Johannes Treutlein 28 Mar 2023 18:29 UTC
LW: 11 AF: 8
0
AF
Why would alignment with the outer reward function be the simplest possible terminal goal? Specifying the outer reward function in the weights would presumably be more complicated. So one would have to specify a pointer towards it in some way. And it’s unclear whether that pointer is simpler than a very simple misaligned goal.

Such a pointer would be simple if the neural network already has a representation of the outer reward function in weights anyway (rather than deriving it at run-time in the activations). But it seems likely that any fixed representation will be imperfect and can thus be improved upon at inference time by a deceptive agent (or an agent with some kind of additional pointer). This of course depends on how much inference time compute and memory / context is available to the agent.
- Richard_Ngo 28 Mar 2023 20:06 UTC
  LW: 3 AF: 3
  AF Parent
  So I’m imagining the agent doing reasoning like:
  
  Misaligned goal --> I should get high reward --> Behavior aligned with reward function
  
  and then I’m hypothesizing that the whatever the first misaligned goal is, it requires some amount of complexity to implement, and you could just get rid of it and make “I should get high reward” the terminal goal. (I could imagine this being false though depending on the details of how terminal and instrumental goals are implemented.)
  I could also imagine something more like:
  
  Misaligned goal --> I should behave in aligned ways --> Aligned behavior
  
  and then the simplicity bias pushes towards alignment. But if there are outer alignment failures then this incurs some additional complexity compared with the first option.
  Or a third, perhaps more realistic option is that the misaligned goal leads to two separate drives in the agent: “I should get high reward” and “I should behave in aligned ways”, and that the question of which ends up dominating when they clash will be determined by how the agent systematizes multiple goals into a single coherent strategy (I’ll have a post on that topic up soon).
  - TurnTrout 3 Apr 2023 19:14 UTC
    LW: 2 AF: 2
    AF Parent
    So I’m imagining the agent doing reasoning like:
    
    Misaligned goal --> I should get high reward --> Behavior aligned with reward function
    Why would the agent reason like this?
    - Richard_Ngo 3 Apr 2023 20:11 UTC
      LW: 2 AF: 2
      AF Parent
      Because of standard deceptive alignment reasons (e.g. “I should make sure gradient descent doesn’t change my goal; I should make sure humans continue to trust me”).
      - TurnTrout 10 Apr 2023 19:06 UTC
        LW: 4 AF: 3
        AF Parent
        I think you don’t have to reason like that to avoid getting changed by SGD. Suppose I’m being updated by PPO, with reinforcement events around navigating to see dogs. To preserve my current shards, I don’t need to seek out a huge number of dogs proactively, but rather I just need to at least behave in conformance with the advantage function implied by my value head, which probably means “treading water” and seeing dogs sometimes in situations similar to historical dog-seeing events.

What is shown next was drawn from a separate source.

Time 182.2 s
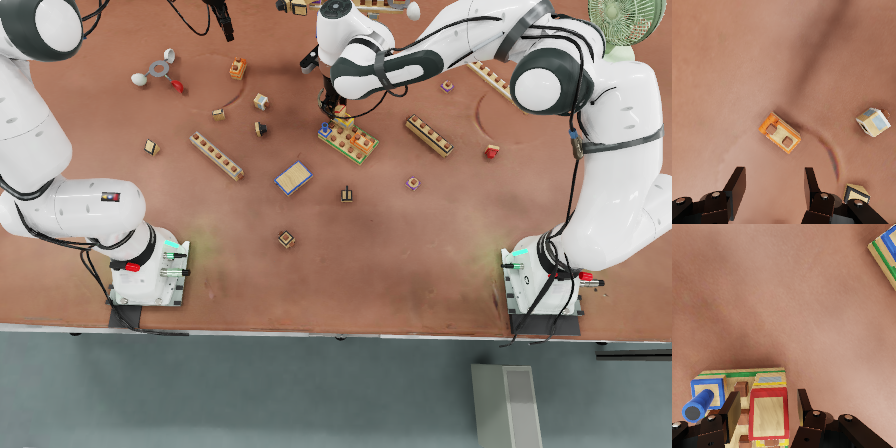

        Maybe this is compatible with what you had in mind! It’s just not something that I think of as “high reward.”
        And maybe there’s some self-fulfilling prophecy where we trust models which get high reward, and therefore they want to get high reward to earn our trust… but that feels quite contingent to me.
        Richard_Ngo 10 Apr 2023 20:35 UTC
        LW: 2 AF: 2
        AF Parent
        To preserve my current shards, I don’t need to seek out a huge number of dogs proactively, but rather I just need to at least behave in conformance with the advantage function implied by my value head, which probably means “treading water” and seeing dogs sometimes in situations similar to historical dog-seeing events.
        I think this depends sensitively on whether the “actor” and the “critic” in fact have the same goals, and I feel pretty confused about how to reason about this. For example, in some cases they could be two separate models, in which case the critic will most likely accurately estimate that “treading water” is in fact a negative-advantage action (unless there’s some sort of acausal coordination going on). Or they could be two copies of the same model, in which case the critic’s responses will depend on whether its goals are indexical or not (if they are, they’re different from the actor’s goals; if not, they’re the same) and how easily it can coordinate with the actor. Or it could be two heads which share activations, in which case we can plausibly just think of the critic and the actor as two types of outcomes taken by a single coherent agent—but then the critic doesn’t need to produce a value function that’s consistent with historical events, because an actor and a critic that are working together could gradient hack into all sorts of weird equilibria.
  - SoerenMind 24 Apr 2023 9:04 UTC
    LW: 1 AF: 1
    AF Parent
    So I’m imagining the agent doing reasoning like:
    
    Misaligned goal --> I should get high reward --> Behavior aligned with reward function
    The shortest description of this thought doesn’t include “I should get high reward” because that’s already implied by having a misaligned goal and planning with it.
    In contrast, having only the goal “I should get high reward” may add description length like Johannes said. If so, the misaligned goal could well be equally simple or simpler than the high reward goal.